Vorbereitung auf die Migration
- Durchsuche die gesamte alte Website
- Master-URL-Liste exportieren
- 1-zu-1-301-Weiterleitungszuordnung erstellen
- Klicks, Impressionen und Rankings erfassen
- Metadaten und strukturierte Daten sichern
Starttag (Technische Umsetzung)
- DNS korrekt konfigurieren
- 301-Weiterleitungen implementieren
- Interne Links und Canonical-Links aktualisieren
- Neue XML-Sitemap einreichen
- SSL- und HTTPS-Weiterleitungen prüfen
- Stellen Sie sicher, dass robots.txt das Crawling erlaubt.
Nach der Migration (Wiederherstellung & Überwachung)
- Täglich 404-Fehler überwachen und Umleitungsschleifen beheben.
- Verfolgen Sie die GSC-Leistung über 14–30 Tage.

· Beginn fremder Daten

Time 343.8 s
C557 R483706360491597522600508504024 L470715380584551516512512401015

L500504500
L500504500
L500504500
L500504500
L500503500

- Beheben Sie Soft-404-Fehler und doppelte Seiten
- Alte Sitemaps entfernen
- Wichtige Backlinks aktualisieren
Was ist eine SEO-Website-Migration?
Eine SEO-Website-Migration ist der Prozess, bei dem wesentliche Änderungen an der Konfiguration einer Website vorgenommen werden – beispielsweise an Domain, Plattform, Struktur oder Protokoll –, die die Sichtbarkeit in Suchmaschinen erheblich beeinflussen. Eine erfolgreiche Migration stellt sicher, dass Suchmaschinen die Autorität der alten URLs auf die neuen übertragen können, ohne dass es zu dauerhaften Rankingverlusten kommt.
Wie lange dauert es, bis sich die Rangliste nach einer Migration wieder erholt?
Laut Google Search Central kommt es bei den meisten Website-Migrationen für vier bis acht Wochen zu vorübergehenden Traffic-Schwankungen. Während dieser Übergangsphase crawlt Google die alten URLs erneut und verarbeitet die neuen 301-Weiterleitungen. Stabilisieren sich die Rankings nach zwei Monaten nicht, deutet dies in der Regel auf einen technischen Fehler hin, wie beispielsweise Weiterleitungsschleifen oder eine fehlerhafte Sitemap.
Beeinträchtigt der Wechsel von HTTP zu HTTPS die Suchmaschinenoptimierung?
Nein, die Umstellung auf HTTPS wirkt sich nachweislich positiv auf das Ranking aus. Zwar kann es während der Verarbeitung der neuen, sicheren URLs durch Google zu geringfügigen Schwankungen von ein bis zwei Wochen kommen, doch eine korrekt durchgeführte Protokollmigration verbessert tatsächlich die Sicherheit Ihrer Website, das Vertrauen Ihrer Nutzer und Ihr langfristiges Rankingpotenzial.
Warum sollte ich 301-Weiterleitungen anstelle von 302-Weiterleitungen verwenden?
Bei Website-Migrationen müssen Sie 301-Weiterleitungen (permanent) verwenden, da diese 90–99 % der Linkstärke (Ranking-Potenzial) auf die neue Seite übertragen. Eine 302-Weiterleitung ist temporär und weist Google an, den Index nicht zu aktualisieren. Dies kann dazu führen, dass Ihre neuen URLs nicht in den Suchergebnissen erscheinen und Sie Ihren organischen Traffic vollständig verlieren.
Was ist das Google Search Console-Tool zur Adressänderung?
Das Tool „Adressänderung“ in der Google Search Console benachrichtigt Google, wenn Sie eine Website von einer Domain oder Subdomain auf eine andere umziehen. Dadurch kann Google das Crawling der neuen Website priorisieren und die Übertragung Ihrer Suchsignale optimieren, wodurch die Zeit, die Ihre Website während der Migration im unteren Bereich der Suchergebnisse verbringt, verkürzt wird.